Design Control for Software | An introduction

Posted on by Congenius

The number of regulations, standards, and guidance documents specific to software in or as a medical device (SiMD, SaMD) is substantial and growing. The recent rise in regulatory documents that have been developed and set into force coincides with the sharp increase in SiMD and SaMD development within the medical devices industry.

Over the past few years, many companies that previously developed purely mechanical or unconnected devices with electronics and embedded software (eSW) have started to develop connected devices, apps, and/or other digital solutions. Venturing into this new territory comes with its challenges – with even non-medical apps or digital solutions being regulated under the same principles as medical device software (e.g., in terms of cybersecurity and data protection).

Furthermore, whilst developing the source code for a certain functionality (e.g., in an app) is a reasonable effort, compliantly documenting and testing the source code takes a multiple of this duration, not to mention the time and budget required for ongoing software maintenance. When the effort is underestimated, costs explode, and deadlines are missed.

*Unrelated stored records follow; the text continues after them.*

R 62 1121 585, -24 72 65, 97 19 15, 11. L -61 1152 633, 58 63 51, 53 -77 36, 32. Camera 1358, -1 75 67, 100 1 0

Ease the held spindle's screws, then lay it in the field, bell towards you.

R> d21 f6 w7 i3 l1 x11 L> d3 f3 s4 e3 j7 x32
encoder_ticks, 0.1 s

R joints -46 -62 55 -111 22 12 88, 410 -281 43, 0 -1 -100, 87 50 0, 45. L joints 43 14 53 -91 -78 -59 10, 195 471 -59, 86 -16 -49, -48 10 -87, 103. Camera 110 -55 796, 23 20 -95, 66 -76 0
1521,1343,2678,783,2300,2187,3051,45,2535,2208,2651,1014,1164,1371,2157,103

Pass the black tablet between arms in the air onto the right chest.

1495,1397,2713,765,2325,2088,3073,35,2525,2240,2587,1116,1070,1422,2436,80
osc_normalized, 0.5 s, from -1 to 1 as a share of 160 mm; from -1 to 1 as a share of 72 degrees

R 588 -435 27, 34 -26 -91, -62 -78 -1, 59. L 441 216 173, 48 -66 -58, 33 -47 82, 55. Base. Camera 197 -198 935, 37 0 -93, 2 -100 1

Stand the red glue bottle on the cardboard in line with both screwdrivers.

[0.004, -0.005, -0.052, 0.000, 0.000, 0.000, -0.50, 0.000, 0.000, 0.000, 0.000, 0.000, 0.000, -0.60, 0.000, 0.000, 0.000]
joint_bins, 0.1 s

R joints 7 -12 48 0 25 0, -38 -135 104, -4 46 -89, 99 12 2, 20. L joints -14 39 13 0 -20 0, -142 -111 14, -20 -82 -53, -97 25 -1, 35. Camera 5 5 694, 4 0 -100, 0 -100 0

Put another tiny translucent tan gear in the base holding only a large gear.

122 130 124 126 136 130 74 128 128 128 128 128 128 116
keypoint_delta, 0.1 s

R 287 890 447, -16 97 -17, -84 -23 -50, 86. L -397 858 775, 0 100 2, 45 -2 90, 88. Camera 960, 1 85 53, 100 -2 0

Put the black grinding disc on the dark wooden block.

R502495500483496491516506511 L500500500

Brought to you by our Head of Quality and eHealth Dr Dirk Hüber, our latest whitepaper outlines some basics regarding design control for software that will facilitate an understanding of why the regulatory requirements for medical device software are in force, and why they make sense. Within the free whitepaper below we explore:

  • The different processes to develop and test software (e.g., the classic waterfall vs the V-model)
  • Cybersecurity and data protection requirements for connected devices and software
  • The importance of software updates & configuration management
  • The regulatory requirements for software taken from external sources, such as off-the-shelf (OTS) software and software of unknown provenance (SOUP), including open-source software (OSS) and free open-source software (FOSS), and the need for ongoing maintenance of these kinds of software
  • The aspects to consider when purchasing software – even if it’s free of charge

You can access the full whitepaper at the download button below.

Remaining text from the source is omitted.